While most women’s experience with pregnancy nausea and vomiting is unpleasant but manageable, for a small proportion of women it becomes severe enough to threaten their health, or that of their baby.
Clinicians call this hyperemesis gravidarum. This new guideline clearly defines hyperemesis gravidarum as nausea and vomiting so severe it causes dehydration, electrolyte abnormalities and weight loss of 5 per cent of pre-pregnancy weight.
“[Mothers] can have major complications, they vomit so much that they bleed from their gut. They can get such major vitamin deficiencies that it affects their brain function,” Dr Lowe said.
“They’re more likely to get small babies, they’re more likely to get pre-term babies.”
There are medications that can help control hyperemesis gravidarum, but Dr Lowe said women and doctors alike were often wary of using them.
This is in part due to fear around the birth defects caused by thalidomide, a drug used in the late 1950s and early 60s to treat pregnancy nausea.

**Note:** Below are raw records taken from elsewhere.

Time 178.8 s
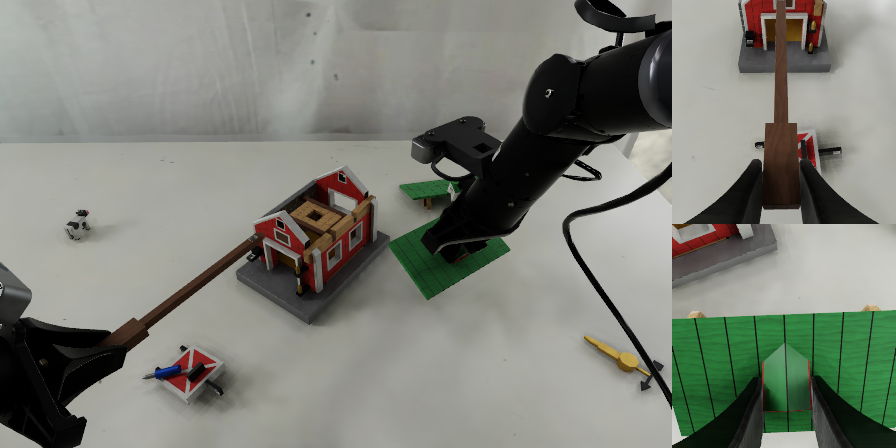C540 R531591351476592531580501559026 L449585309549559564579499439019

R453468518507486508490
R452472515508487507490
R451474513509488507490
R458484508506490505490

“People are frightened to use drugs. The doctors are frightened, the women are sceptical or concerned. So it’s extremely important that doctors are confident to explain how modern drugs can really help without significant risks to the growing baby,” Dr Lowe said.

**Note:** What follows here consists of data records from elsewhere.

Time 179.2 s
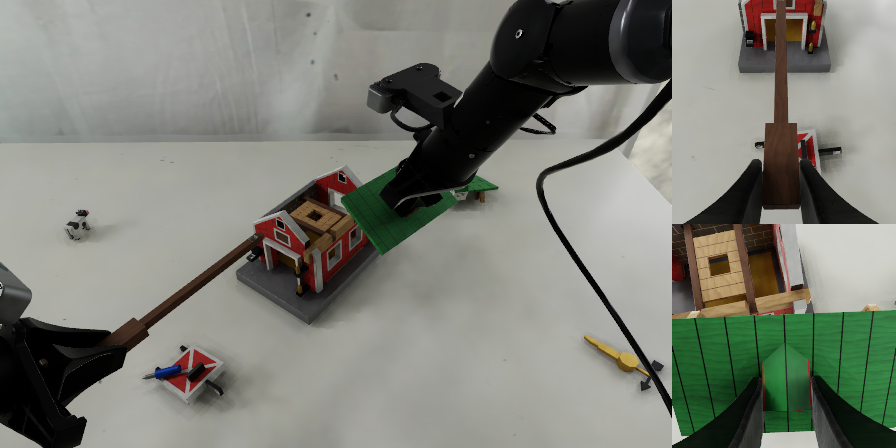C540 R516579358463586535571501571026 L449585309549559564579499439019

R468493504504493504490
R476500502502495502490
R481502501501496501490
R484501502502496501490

“Some women do need medication. So this guideline very expertly outlines the benefits, the risks, the alternatives, the options for women in 2019.”
She hoped the new guidelines would help doctors treat women before their nausea and vomiting becomes severe, and empower women to make informed decisions on how to manage their symptoms.
“We have no bandwagon to push for pharma. We are certainly not trying to create a disease from something that’s normal — but we’re trying to help that really small group of women who are beyond having just a bit of morning sickness.”
Morning sickness stories
- Lisa went as far as shaving her head because strong smells triggered her nausea: “Sense of smell was hectic so hated washing my hair because of the too-strong shampoo smell and couldn’t stand the smell of dirty hair.”
- Samantha needed ice to keep the nausea at bay: “The thing I most consistently ate through both pregnancies was ice. I couldn’t freeze it fast enough, so I’d buy at least 2 bags of ice a week! I had a brand preference also because the pieces were the right size and it tasted better!”